For more than thirty years we have argued about who deserves life and who deserves love. Many Americans are standing up to say we all do and working to make that reality.

We have all known far too many who died simply trying to live. Some of us count deaths in numbers of children in poverty or orphaned, women and girls bruised by husbands or victims in back alleys, people lost to AIDS, gay lives bashed, beaten and killed, of clinics bombed and doctors shot. The truth is that others count deaths in the number of abortions.

When we decide to work together to create fewer reasons to count the dead and mourn the loss of potential, we will move forward.  There is ample data to suggest Americans who agree on a goal, can achieve it.  There is also ample data to suggest that when humans stop fearing one another, stop screaming and start listening, they learn to move beyond simple tolerance, toward acceptance and respect of each other as unique. When we work from a place of medical science, fact, and faith, we can develop strategies to solve any problem.

Which tactics and strategies do we think will get us the results we want? Stoking the rage and violence of anti-choice, anti-gay people at rallies?  Screaming on sidewalks?  People who employ these tactics desperately want to make this election about them and recreate America in their image.  Through advertising, emails, videos, robo-calls and mailings, they attack candidates. In the process, they hurt millions of American families. Families who have made different choices, or are simply living the life they came to live, to love in the ways they were oriented from birth. Americans simply living their own family values.
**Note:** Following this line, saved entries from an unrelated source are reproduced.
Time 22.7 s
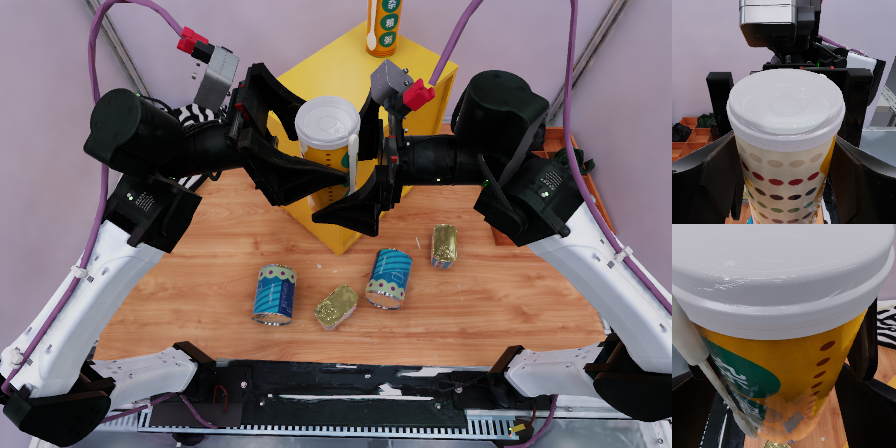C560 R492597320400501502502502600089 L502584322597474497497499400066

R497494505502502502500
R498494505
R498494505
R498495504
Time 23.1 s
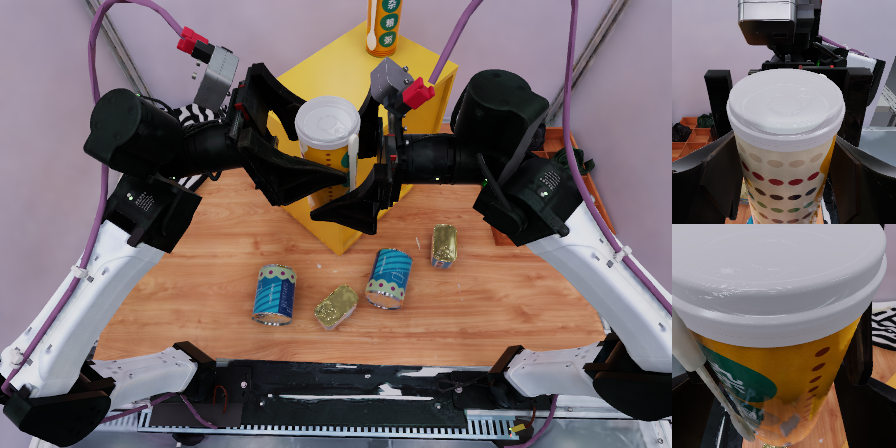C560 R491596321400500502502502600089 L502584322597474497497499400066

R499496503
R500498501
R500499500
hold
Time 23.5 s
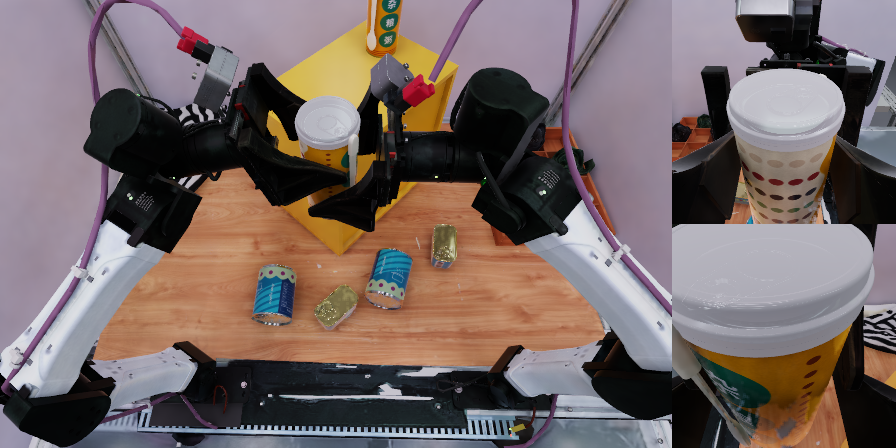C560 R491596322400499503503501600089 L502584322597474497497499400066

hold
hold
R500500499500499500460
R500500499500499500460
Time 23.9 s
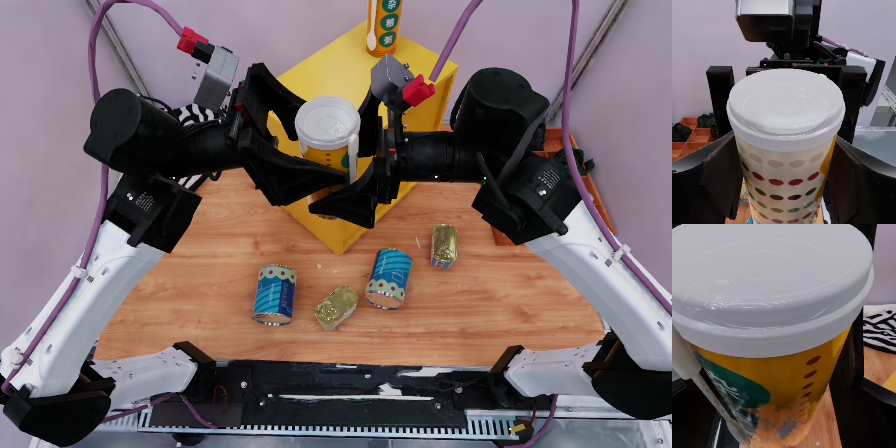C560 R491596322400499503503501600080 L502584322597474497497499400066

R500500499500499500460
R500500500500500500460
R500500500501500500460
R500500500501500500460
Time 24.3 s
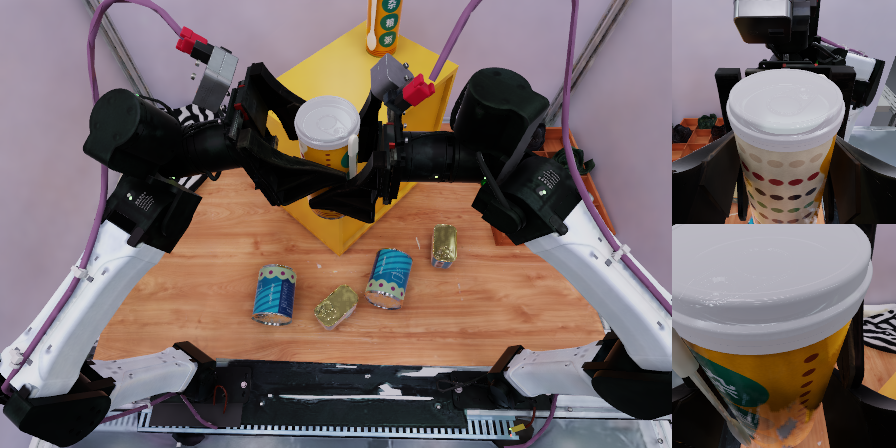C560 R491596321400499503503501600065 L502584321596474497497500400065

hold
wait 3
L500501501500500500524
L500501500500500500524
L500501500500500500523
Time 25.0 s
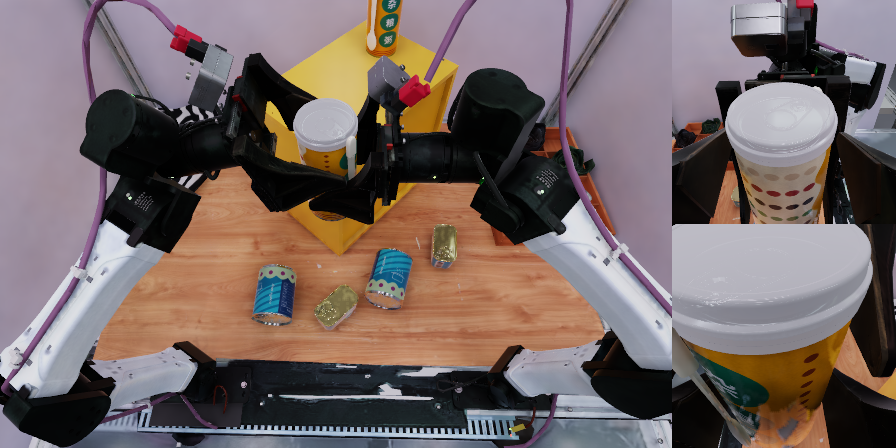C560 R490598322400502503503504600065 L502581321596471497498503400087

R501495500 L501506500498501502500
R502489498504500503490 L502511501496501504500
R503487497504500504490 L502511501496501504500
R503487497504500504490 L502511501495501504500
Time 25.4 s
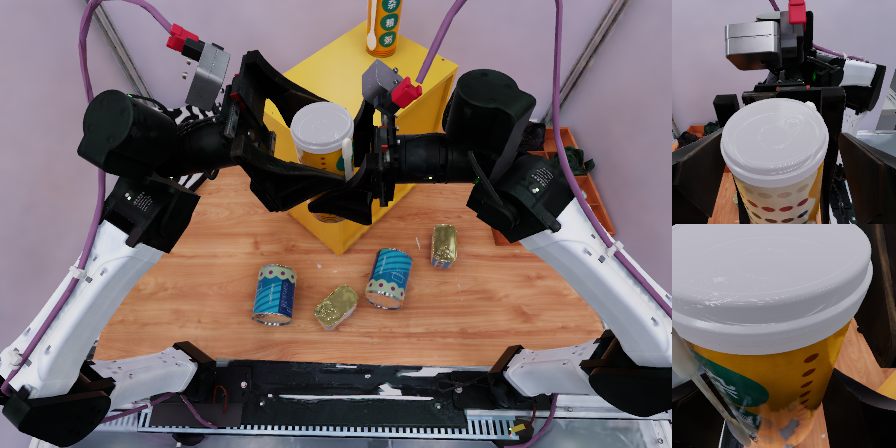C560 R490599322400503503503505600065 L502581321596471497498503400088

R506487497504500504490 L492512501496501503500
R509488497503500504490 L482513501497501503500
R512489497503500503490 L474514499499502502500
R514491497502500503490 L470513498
We have lost too many lives in the Culture War because we failed to work together, wisely, to prevent the loss. We have pointed fingers, laughed at one another, sneered from one side at people in red states — only to realize that it is the sneering from others that made us blue in the first place.
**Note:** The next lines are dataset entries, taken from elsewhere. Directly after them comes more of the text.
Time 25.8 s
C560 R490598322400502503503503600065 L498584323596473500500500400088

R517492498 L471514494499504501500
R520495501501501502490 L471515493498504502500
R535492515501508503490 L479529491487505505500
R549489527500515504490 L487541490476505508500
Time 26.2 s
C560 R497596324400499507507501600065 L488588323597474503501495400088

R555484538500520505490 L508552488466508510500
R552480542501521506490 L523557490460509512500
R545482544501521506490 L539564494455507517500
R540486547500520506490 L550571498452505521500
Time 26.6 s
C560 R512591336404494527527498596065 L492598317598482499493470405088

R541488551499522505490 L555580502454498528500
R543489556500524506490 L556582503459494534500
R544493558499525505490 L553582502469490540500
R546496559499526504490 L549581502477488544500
Many other Americans, regardless of party or faith, have been fighting for policies to prevent the loss of life all along, based on facts, science, developing consensus about what works based on learning from what has not. Progressives have been in a defensive posture for decades, simply trying to protect those we love, the decisions we make, that part of us that is our conscience, our true north through the most challenging moments of life. That sacred quiet place within each of us, no matter how we explain it or what we call it, that guides us.
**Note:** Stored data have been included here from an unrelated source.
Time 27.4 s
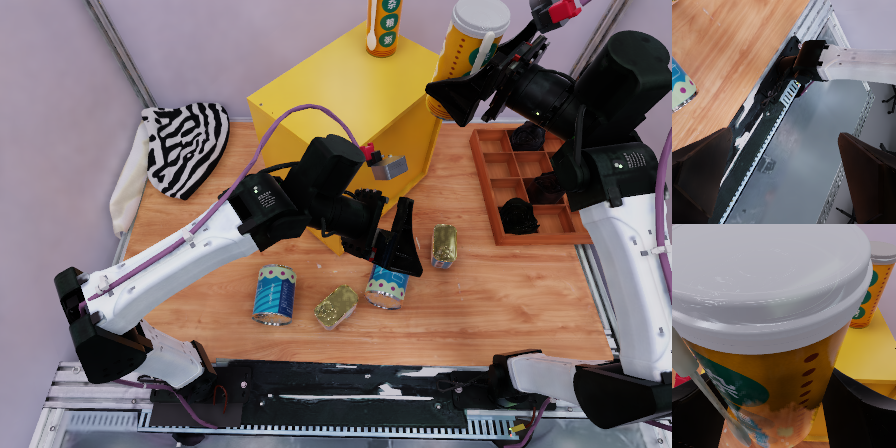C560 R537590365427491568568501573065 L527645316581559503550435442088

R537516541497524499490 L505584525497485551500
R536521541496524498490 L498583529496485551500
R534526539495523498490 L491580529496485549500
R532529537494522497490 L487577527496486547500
There is an opportunity now — before the election — to decide together as Americans not to be defensive, not to choose fear, or anger or rage. There is an opportunity to choose the strategies and tactics we think will best help us reach our goals as a diverse nation.  There is an opportunity to rediscover that which connects us and allows us to work together.

To do that, we must be able to distinguish truth from lies, values from tactics, and rediscover respect and responsibility.

We all view life as sacred. We all view love and sexuality as sacred. We all know and respect the importance of transitions at birth and death. We rejoice in each, as we rejoice in each other. We celebrate life. We want it to be better for everyone.

So if we agree on so many goals, maybe the only choice in this election are the tactics and strategies we think will best help us reach them. Regardless of party, faith or candidate you choose, won’t we all be better off with fewer lies?